The implications of the gender savings and pension gap are far reaching and impact women throughout their careers and well into retirement – and even generationally.
“This has implications for financial resilience, meaning less power around making life’s important decisions,” Lisa Picardo, UK chief business officer at PensionBee tells AllBright.
“Financial empowerment is about having the knowledge, resources and confidence to address the financial challenges head-on. It's not just about managing everyday expenses; it’s about gaining the freedom to plan for the future and even to dream big,” she added.
What will it take to close the gender savings gap?
It won’t be quick or easy to bridge the savings gap, but it’ll be well worthwhile.
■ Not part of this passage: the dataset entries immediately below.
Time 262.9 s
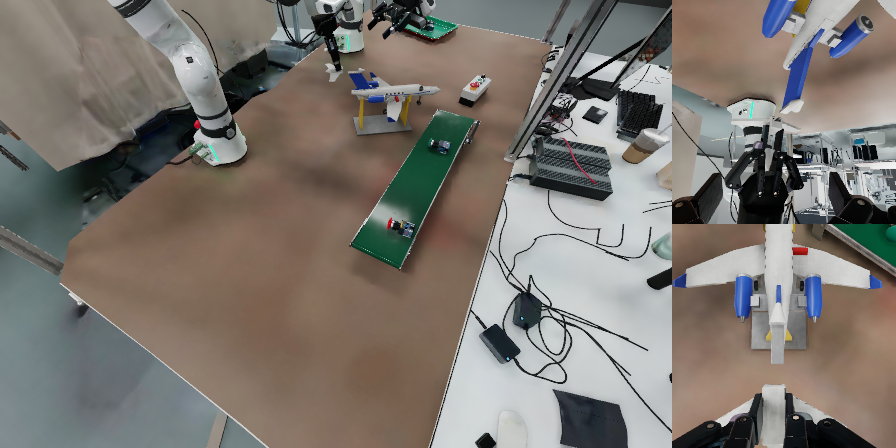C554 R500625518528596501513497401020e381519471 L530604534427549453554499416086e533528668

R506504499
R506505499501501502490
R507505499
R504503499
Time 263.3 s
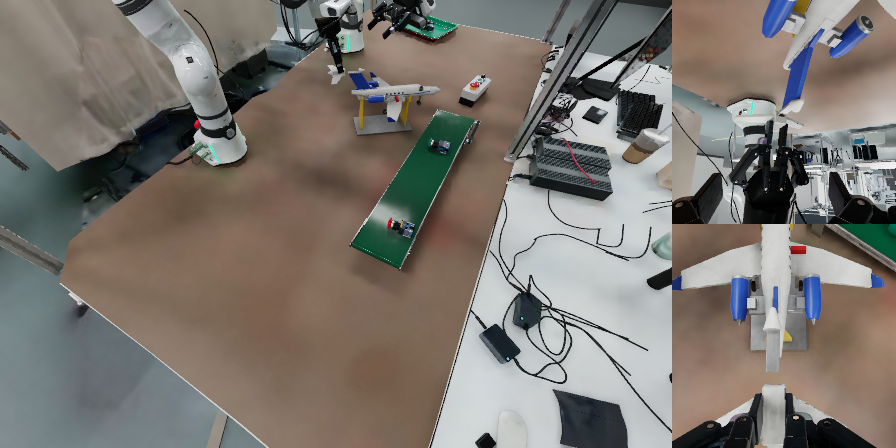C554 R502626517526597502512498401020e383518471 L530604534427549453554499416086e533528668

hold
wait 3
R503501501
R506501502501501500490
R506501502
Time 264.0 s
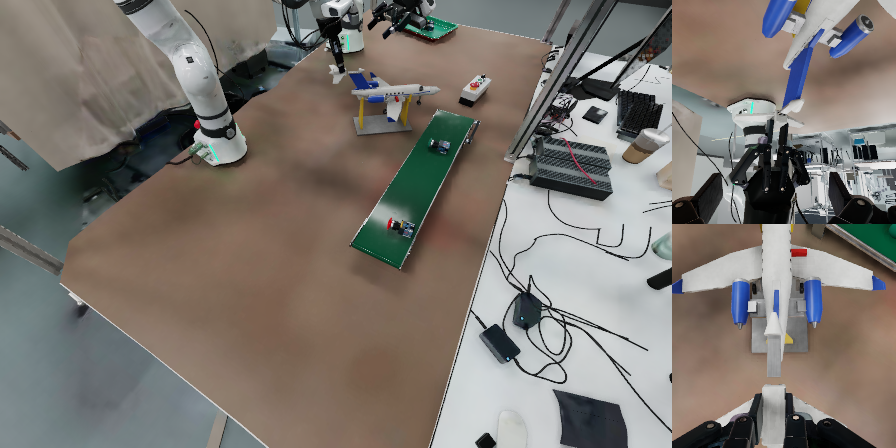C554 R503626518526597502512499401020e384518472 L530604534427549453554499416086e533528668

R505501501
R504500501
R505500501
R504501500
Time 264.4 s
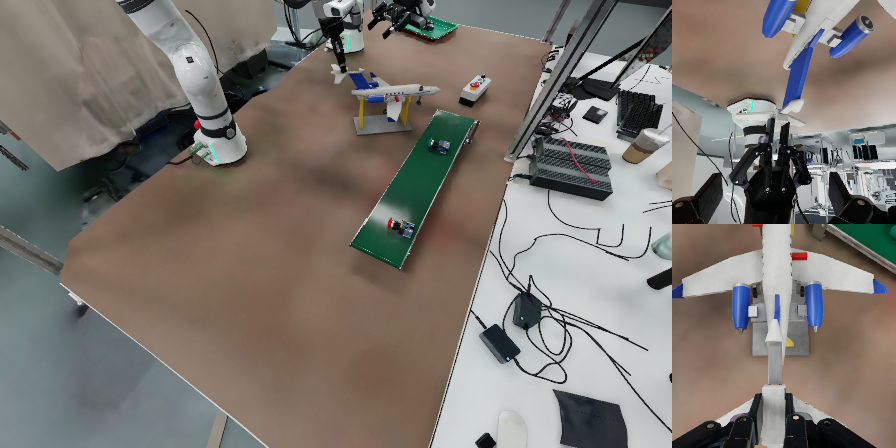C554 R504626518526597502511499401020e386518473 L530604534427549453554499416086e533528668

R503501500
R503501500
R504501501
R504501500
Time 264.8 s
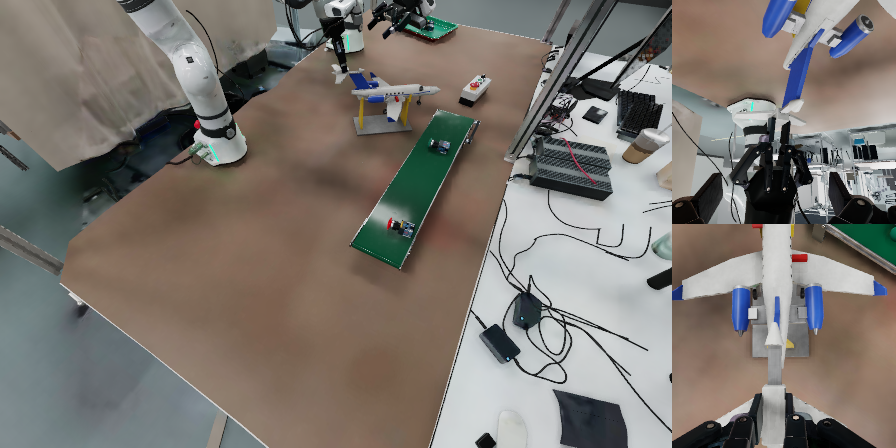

“Closing the gender savings gap could help women retire with more confidence, choice and better retirement outcomes. But this requires structural changes that address the root causes of financial inequality across society, on the part of employers and at an individual level,” said Picardo.
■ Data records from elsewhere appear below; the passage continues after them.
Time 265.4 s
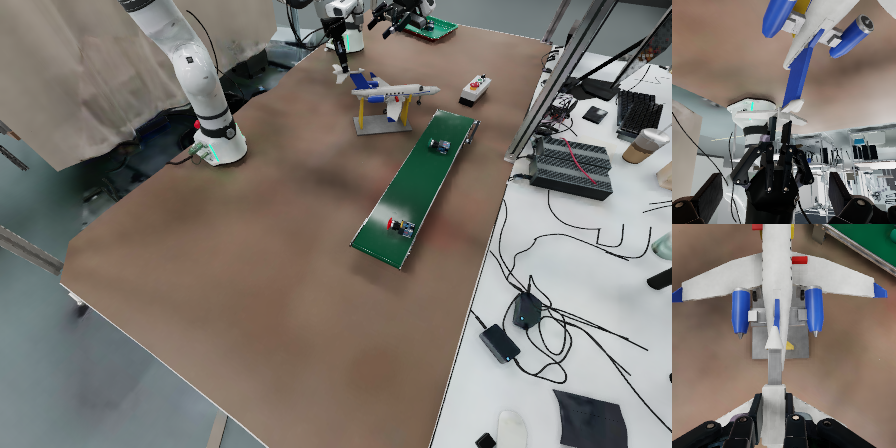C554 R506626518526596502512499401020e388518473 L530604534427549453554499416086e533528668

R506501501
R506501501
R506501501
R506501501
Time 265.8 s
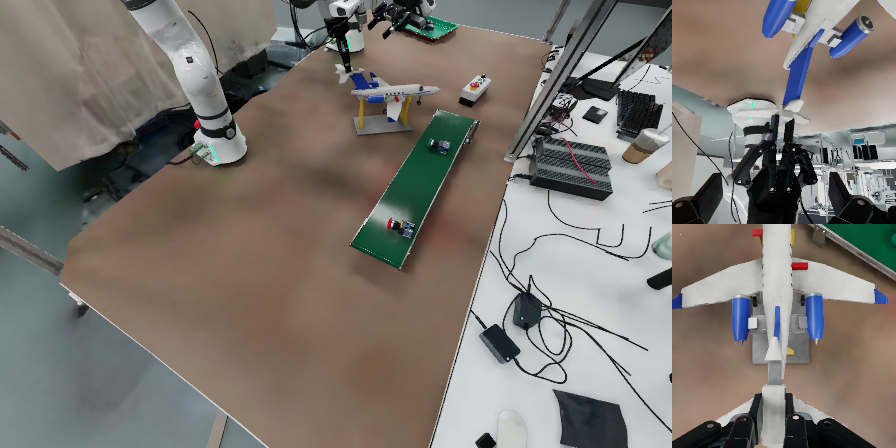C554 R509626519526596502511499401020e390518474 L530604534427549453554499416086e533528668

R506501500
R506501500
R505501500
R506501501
“It’s about empowering women to experience true choice and autonomy in their personal and professional lives,” Greeff added.
How to boost your monthly savings
To improve your own financial wellness, the experts shared their tips to increase your monthly savings
1. Make a financial plan.
Take time to understand your income and expenses, and identify any surplus that can be set aside for longer-term investments. A financial adviser can help you map out your goals and review your plan regularly.
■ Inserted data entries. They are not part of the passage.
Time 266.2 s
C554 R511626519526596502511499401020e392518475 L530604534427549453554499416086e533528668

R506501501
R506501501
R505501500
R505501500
2. Pay yourself first. Always.
This shows intent and dedication to your financial journey. It’s a powerful habit to cultivate early on.
3. Make the most of tax allowances.
Use tax-efficient wrappers like ISAs and pensions to maximise your savings.
4. Know your worth and negotiate your salary.
The more you earn, the more you are likely to be able to save and invest. Take time to research salary benchmarks for your role, skills, and industry. Go into salary reviews prepared to negotiate based on your market value. Confidence is key — don’t undersell yourself.
5. Increase your pension contributions by just 1% and maximise employer pension contributions.
Even a small increase can make a difference over time and the power of compound interest means the earlier and more you save, the more your money will grow. While employers are required to pay a minimum of 3% into your workplace pension, some may be willing to pay more or even offer matched contributions.
6. Automate your savings through roundup or standing orders.
Most digital banking apps now offer some form of automatic saving features that round up your everyday purchases to the nearest whole amount. This allows you to funnel any spare change into a savings account without having to take any additional actions.
7. Invest what funds you won’t need for five years.
Investing isn’t all-or-nothing – You can choose investment options that match your risk comfort level and time horizons. Generally, longer time frames allow for higher risk investments, as you have more time to potentially ride out market fluctuations.
Even taking small steps towards your own financial future will have an impact on narrowing the savings gap, as well as empower more women to experience financial independence.
“Closing the gender savings gap would enable women to have the same financial opportunities, security and independence as men, creating a more equitable future for all,” Picardo said.
Disclaimer: When investing your capital is at risk.